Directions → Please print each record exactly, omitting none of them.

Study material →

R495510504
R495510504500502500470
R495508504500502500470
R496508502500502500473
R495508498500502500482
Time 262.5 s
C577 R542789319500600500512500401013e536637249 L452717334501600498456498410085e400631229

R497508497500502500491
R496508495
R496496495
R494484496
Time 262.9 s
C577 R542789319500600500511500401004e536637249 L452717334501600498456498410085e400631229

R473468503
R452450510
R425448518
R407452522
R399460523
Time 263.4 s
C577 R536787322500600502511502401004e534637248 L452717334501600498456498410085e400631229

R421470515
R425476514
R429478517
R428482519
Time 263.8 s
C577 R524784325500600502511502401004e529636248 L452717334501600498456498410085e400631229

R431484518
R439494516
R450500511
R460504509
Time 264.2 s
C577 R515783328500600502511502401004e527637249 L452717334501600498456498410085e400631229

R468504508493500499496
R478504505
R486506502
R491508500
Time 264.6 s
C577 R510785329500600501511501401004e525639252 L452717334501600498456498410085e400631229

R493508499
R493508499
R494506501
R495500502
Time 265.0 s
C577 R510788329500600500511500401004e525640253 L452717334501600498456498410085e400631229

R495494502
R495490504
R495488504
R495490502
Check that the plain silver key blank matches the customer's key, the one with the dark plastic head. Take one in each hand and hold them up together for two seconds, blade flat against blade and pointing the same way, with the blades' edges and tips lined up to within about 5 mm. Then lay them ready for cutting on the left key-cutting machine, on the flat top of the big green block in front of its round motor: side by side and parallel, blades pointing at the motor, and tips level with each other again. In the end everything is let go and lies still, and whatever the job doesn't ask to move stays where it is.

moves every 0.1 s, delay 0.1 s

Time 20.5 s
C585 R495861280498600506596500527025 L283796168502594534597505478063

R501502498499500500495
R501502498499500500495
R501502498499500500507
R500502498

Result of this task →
R495510504
R495510504500502500470
R495508504500502500470
R496508502500502500473
R495508498500502500482
Time 262.5 s
C577 R542789319500600500512500401013e536637249 L452717334501600498456498410085e400631229

R497508497500502500491
R496508495
R496496495
R494484496
Time 262.9 s
C577 R542789319500600500511500401004e536637249 L452717334501600498456498410085e400631229

R473468503
R452450510
R425448518
R407452522
R399460523
Time 263.4 s
C577 R536787322500600502511502401004e534637248 L452717334501600498456498410085e400631229

R421470515
R425476514
R429478517
R428482519
Time 263.8 s
C577 R524784325500600502511502401004e529636248 L452717334501600498456498410085e400631229

R431484518
R439494516
R450500511
R460504509
Time 264.2 s
C577 R515783328500600502511502401004e527637249 L452717334501600498456498410085e400631229

R468504508493500499496
R478504505
R486506502
R491508500
Time 264.6 s
C577 R510785329500600501511501401004e525639252 L452717334501600498456498410085e400631229

R493508499
R493508499
R494506501
R495500502
Time 265.0 s
C577 R510788329500600500511500401004e525640253 L452717334501600498456498410085e400631229

R495494502
R495490504
R495488504
R495490502
Check that the plain silver key blank matches the customer's key, the one with the dark plastic head. Take one in each hand and hold them up together for two seconds, blade flat against blade and pointing the same way, with the blades' edges and tips lined up to within about 5 mm. Then lay them ready for cutting on the left key-cutting machine, on the flat top of the big green block in front of its round motor: side by side and parallel, blades pointing at the motor, and tips level with each other again. In the end everything is let go and lies still, and whatever the job doesn't ask to move stays where it is.

moves every 0.1 s, delay 0.1 s

Time 20.5 s
C585 R495861280498600506596500527025 L283796168502594534597505478063

R501502498499500500495
R501502498499500500495
R501502498499500500507
R500502498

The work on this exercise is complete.